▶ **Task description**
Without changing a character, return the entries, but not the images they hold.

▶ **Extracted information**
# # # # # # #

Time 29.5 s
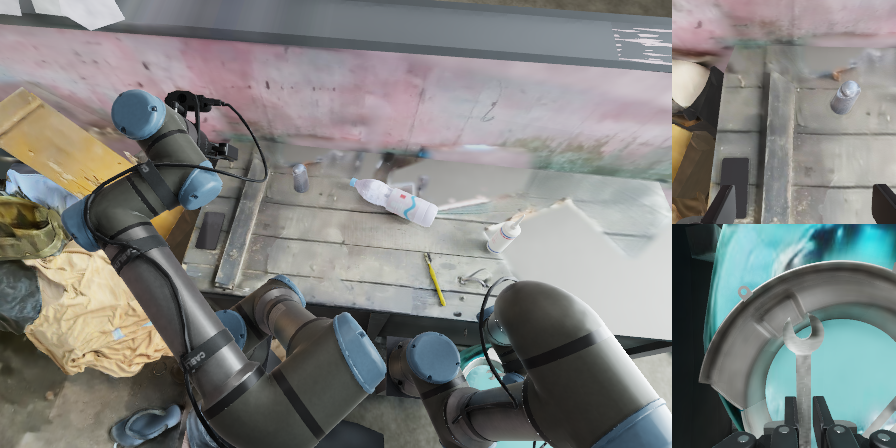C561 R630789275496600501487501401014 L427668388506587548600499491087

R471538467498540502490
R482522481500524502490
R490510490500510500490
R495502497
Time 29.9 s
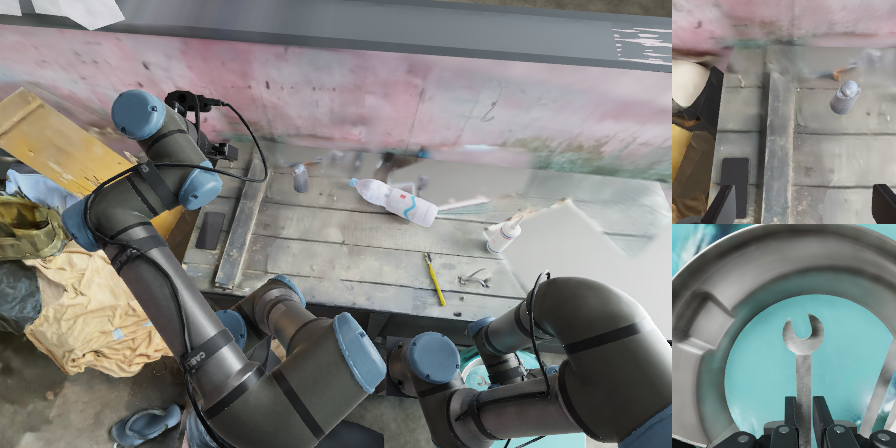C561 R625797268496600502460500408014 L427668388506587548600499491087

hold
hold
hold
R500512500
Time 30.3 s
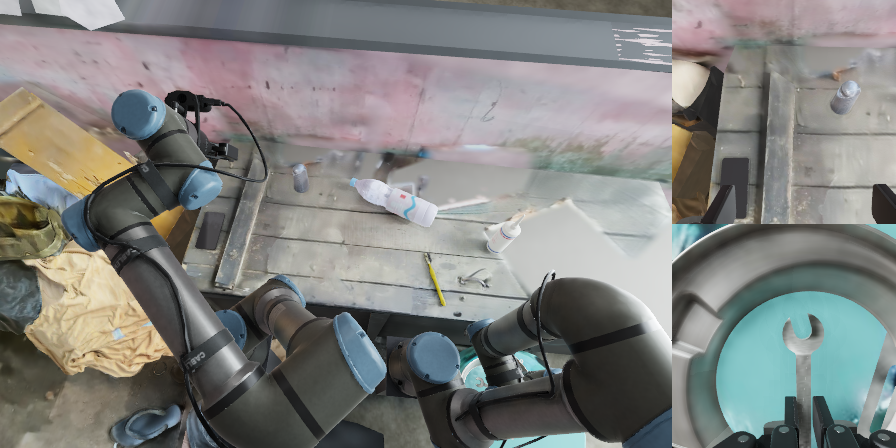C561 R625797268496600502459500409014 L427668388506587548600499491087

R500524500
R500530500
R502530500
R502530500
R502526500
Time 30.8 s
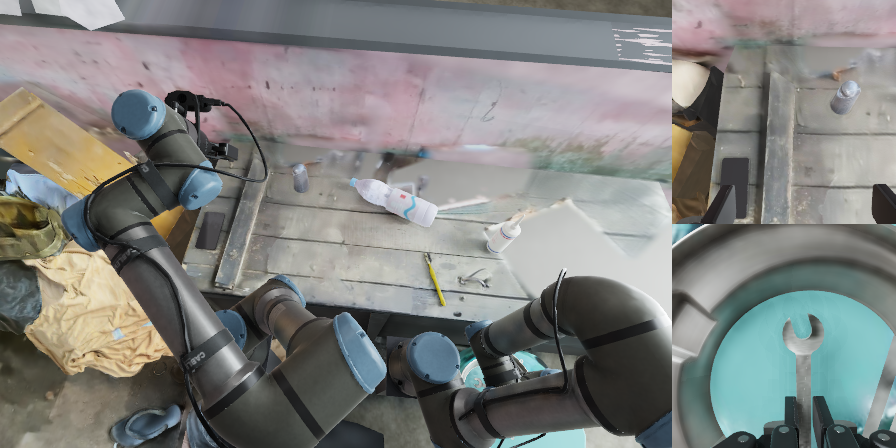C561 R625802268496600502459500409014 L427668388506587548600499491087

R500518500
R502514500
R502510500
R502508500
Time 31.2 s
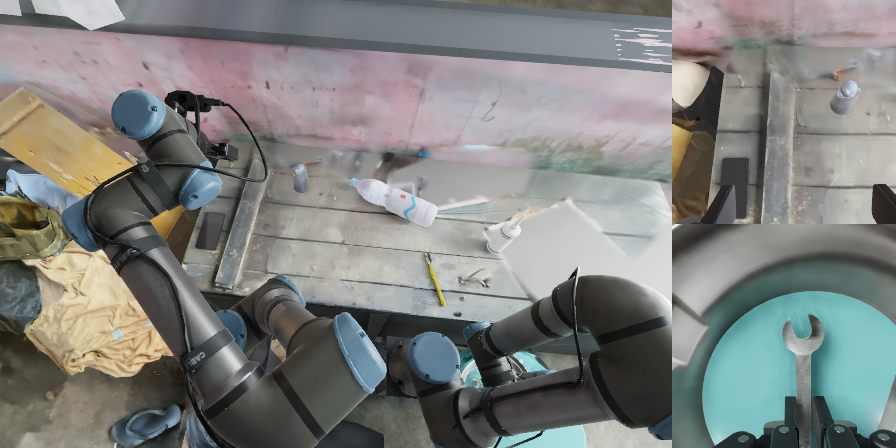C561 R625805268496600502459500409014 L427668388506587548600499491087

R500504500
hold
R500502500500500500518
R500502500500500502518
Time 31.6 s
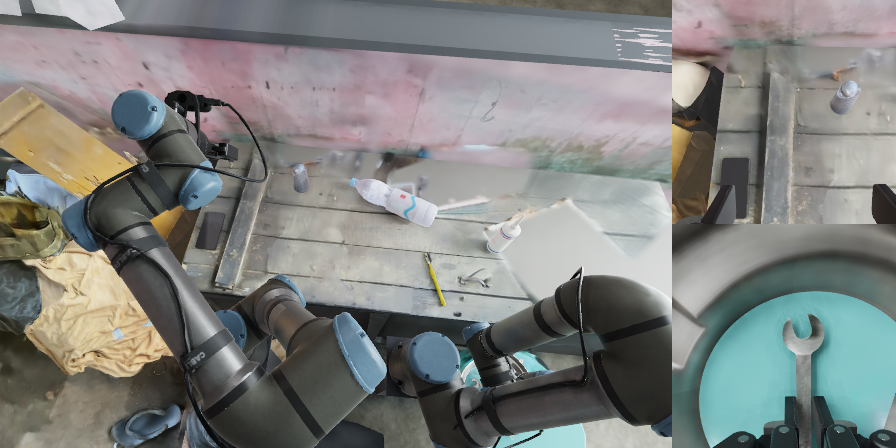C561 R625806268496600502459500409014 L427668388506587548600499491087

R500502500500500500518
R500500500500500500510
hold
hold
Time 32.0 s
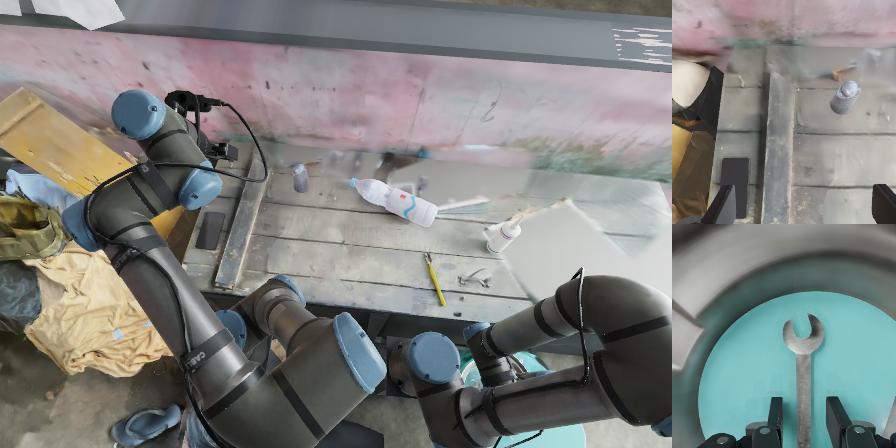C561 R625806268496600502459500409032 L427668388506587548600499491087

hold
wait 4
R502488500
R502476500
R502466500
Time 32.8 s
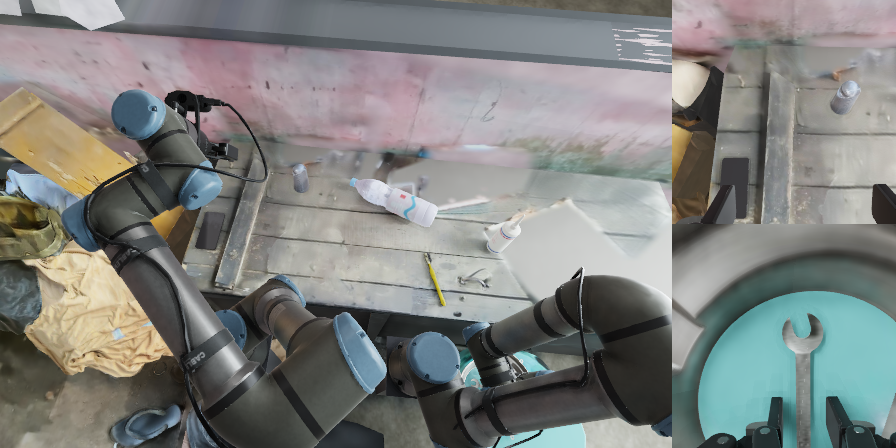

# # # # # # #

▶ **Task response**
Time 29.5 s
C561 R630789275496600501487501401014 L427668388506587548600499491087

R471538467498540502490
R482522481500524502490
R490510490500510500490
R495502497
Time 29.9 s
C561 R625797268496600502460500408014 L427668388506587548600499491087

hold
hold
hold
R500512500
Time 30.3 s
C561 R625797268496600502459500409014 L427668388506587548600499491087

R500524500
R500530500
R502530500
R502530500
R502526500
Time 30.8 s
C561 R625802268496600502459500409014 L427668388506587548600499491087

R500518500
R502514500
R502510500
R502508500
Time 31.2 s
C561 R625805268496600502459500409014 L427668388506587548600499491087

R500504500
hold
R500502500500500500518
R500502500500500502518
Time 31.6 s
C561 R625806268496600502459500409014 L427668388506587548600499491087

R500502500500500500518
R500500500500500500510
hold
hold
Time 32.0 s
C561 R625806268496600502459500409032 L427668388506587548600499491087

hold
wait 4
R502488500
R502476500
R502466500
Time 32.8 s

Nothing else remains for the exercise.